Clinical, prospective, monocentric, nonrandomized, unmasked study on 105 patients with medically uncontrolled glaucoma. A standard procedure deep sclerectomy with collagen implant was performed. Complete examinations were performed before surgery and postoperatively at 1 and 7 days; 1, 2, 3, 6, 9, and 12 months and then every 6 months during the 10 following years.

Results

The mean follow-up was 101.5±43.1 (3 to 144) months [mean±SD, (range)]. The preoperative intraocular pressure (IOP) was 26.8±7.7 (14 to 52) mm Hg and the best-corrected visual acuity 0.71±0.33 (0.02 to 1.5). Ten years after surgery IOP was 12.2±4.7 (6 to 20) mm Hg and best-corrected visual acuity 0.63±0.34 (0.01 to 1.2) (number of remaining patients=52). The mean number of medications per patient went from 2.3±0.7 (1 to 4) down to 1.3±1.1 (0 to 3).
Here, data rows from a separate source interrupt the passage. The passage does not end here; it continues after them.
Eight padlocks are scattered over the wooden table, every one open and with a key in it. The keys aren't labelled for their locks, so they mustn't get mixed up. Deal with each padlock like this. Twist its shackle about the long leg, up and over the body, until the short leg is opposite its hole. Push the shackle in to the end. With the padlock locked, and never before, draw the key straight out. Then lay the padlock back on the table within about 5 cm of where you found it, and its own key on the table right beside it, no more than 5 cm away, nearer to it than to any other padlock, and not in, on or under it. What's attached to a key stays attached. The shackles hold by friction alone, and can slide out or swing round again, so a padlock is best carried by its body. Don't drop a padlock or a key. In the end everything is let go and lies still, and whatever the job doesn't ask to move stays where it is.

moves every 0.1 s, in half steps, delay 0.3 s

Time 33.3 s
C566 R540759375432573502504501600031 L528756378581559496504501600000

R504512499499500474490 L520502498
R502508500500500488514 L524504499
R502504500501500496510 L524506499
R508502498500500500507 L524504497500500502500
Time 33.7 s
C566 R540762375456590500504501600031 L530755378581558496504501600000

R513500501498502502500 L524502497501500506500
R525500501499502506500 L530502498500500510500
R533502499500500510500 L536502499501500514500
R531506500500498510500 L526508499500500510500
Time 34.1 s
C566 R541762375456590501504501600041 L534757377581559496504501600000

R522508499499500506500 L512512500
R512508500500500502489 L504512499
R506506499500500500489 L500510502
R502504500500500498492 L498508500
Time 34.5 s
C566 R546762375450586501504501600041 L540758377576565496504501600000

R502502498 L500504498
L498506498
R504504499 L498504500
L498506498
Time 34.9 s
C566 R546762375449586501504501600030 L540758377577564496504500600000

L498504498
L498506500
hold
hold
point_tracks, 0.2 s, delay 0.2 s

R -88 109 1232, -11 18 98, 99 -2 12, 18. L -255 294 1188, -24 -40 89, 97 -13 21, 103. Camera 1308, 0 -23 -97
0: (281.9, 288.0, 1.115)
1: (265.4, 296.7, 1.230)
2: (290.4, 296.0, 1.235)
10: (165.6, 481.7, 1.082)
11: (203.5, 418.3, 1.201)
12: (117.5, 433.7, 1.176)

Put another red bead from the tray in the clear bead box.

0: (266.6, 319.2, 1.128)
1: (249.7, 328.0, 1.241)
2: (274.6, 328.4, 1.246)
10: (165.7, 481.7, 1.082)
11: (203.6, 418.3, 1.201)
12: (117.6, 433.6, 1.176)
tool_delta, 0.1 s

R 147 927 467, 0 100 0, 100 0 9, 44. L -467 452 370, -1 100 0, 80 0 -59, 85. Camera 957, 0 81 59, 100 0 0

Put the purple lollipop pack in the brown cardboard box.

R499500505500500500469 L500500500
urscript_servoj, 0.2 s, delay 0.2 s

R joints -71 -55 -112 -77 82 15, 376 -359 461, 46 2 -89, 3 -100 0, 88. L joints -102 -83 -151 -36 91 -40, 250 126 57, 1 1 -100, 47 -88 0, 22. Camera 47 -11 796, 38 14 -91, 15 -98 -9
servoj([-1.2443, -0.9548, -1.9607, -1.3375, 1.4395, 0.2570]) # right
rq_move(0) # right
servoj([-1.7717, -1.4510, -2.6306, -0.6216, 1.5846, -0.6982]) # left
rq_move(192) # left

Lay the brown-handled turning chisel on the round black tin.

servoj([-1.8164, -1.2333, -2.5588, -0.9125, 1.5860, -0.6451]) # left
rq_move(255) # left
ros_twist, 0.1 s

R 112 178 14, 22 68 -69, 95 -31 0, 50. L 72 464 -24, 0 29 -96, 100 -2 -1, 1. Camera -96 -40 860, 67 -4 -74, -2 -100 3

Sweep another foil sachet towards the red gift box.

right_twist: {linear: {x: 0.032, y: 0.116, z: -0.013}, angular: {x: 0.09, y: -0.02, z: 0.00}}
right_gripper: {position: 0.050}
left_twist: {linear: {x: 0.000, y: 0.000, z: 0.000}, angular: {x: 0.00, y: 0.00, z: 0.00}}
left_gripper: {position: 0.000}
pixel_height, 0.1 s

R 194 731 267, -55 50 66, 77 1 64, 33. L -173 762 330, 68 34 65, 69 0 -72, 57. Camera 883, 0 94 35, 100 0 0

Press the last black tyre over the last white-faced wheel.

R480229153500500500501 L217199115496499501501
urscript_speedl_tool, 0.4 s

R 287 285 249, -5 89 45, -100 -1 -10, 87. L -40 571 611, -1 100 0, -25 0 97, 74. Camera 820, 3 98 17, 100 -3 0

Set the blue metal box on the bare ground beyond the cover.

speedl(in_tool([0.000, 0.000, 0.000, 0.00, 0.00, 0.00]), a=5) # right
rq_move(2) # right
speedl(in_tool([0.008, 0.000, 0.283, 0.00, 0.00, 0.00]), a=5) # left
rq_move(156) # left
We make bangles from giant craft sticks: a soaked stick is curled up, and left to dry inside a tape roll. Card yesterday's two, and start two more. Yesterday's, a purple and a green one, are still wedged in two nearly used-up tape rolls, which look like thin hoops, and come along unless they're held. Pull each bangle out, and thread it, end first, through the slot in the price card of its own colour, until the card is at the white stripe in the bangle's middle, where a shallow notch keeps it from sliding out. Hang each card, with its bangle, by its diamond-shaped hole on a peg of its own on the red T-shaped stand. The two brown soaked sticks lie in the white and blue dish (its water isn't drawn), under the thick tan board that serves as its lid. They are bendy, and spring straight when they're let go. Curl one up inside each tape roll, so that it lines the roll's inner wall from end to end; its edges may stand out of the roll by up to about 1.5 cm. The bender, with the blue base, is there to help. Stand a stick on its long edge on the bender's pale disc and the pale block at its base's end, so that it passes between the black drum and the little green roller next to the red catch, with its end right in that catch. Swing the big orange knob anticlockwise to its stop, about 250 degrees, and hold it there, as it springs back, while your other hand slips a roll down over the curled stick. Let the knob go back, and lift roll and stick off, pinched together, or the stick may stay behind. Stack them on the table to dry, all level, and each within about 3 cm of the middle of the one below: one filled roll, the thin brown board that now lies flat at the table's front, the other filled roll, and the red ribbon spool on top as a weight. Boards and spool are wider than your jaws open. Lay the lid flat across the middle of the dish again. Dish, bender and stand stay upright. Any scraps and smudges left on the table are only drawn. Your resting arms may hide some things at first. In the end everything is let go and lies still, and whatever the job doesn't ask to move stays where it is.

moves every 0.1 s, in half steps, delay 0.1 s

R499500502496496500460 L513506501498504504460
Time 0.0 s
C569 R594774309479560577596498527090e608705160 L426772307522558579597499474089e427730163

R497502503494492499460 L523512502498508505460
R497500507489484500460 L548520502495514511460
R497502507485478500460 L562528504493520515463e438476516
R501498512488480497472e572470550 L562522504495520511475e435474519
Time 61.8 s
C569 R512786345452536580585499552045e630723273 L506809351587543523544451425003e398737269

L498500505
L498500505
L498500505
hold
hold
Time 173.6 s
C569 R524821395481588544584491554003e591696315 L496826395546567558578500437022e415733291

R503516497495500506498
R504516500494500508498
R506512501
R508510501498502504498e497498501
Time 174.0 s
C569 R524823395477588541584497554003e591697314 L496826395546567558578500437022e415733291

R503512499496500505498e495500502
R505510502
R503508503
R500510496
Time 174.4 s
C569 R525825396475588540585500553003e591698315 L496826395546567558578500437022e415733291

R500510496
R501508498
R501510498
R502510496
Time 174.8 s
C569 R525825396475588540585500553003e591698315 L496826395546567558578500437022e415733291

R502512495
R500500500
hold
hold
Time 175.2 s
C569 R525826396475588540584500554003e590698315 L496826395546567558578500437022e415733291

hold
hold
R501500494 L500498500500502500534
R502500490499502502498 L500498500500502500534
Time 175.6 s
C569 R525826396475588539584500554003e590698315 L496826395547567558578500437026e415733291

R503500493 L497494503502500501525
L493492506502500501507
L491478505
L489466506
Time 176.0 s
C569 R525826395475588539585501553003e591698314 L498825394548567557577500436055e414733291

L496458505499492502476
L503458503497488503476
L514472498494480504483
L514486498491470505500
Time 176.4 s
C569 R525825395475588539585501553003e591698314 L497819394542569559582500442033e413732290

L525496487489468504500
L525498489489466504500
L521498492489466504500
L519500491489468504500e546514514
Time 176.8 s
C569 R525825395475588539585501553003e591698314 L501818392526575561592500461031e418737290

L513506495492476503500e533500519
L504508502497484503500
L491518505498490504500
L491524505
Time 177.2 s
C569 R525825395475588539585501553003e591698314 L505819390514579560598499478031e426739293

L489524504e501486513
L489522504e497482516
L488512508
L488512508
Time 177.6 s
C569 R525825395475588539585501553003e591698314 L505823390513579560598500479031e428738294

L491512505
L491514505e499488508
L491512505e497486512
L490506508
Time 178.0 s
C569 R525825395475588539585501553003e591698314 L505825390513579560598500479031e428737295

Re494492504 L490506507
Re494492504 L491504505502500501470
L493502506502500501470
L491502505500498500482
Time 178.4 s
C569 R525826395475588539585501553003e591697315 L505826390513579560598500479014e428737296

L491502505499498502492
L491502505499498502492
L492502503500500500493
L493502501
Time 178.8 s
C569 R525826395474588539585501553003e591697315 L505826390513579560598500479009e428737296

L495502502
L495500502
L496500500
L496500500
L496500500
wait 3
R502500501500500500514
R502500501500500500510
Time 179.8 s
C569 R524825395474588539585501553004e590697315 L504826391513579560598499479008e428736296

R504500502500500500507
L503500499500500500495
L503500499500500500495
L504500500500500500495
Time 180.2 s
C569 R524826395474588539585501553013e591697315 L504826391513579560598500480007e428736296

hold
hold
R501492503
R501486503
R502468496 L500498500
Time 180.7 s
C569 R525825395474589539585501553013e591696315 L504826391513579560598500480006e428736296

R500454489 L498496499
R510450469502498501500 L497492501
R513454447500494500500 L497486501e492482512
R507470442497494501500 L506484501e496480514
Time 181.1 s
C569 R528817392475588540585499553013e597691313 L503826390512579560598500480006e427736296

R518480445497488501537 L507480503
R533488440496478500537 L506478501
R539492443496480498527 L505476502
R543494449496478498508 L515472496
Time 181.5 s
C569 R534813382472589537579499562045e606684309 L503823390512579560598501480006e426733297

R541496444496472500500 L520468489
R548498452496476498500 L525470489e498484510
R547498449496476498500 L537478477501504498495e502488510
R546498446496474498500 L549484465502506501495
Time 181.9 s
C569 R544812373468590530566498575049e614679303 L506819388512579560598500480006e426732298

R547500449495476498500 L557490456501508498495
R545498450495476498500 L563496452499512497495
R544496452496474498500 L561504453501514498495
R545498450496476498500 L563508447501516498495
An IOP ≤21 mm Hg without medication was achieved in 47.7% patients and in 89% with or without treatment. One major complication was reported. Goniopuncture was performed in 61 eyes (59.8%), 5-fluorouracil treatment given to 25 patients postoperatively and included needling (n=5).

Conclusions

On the basis of a 10-year follow-up deep sclerectomy with collagen implant demonstrated its efficacy in controlling IOP with few postoperative complications.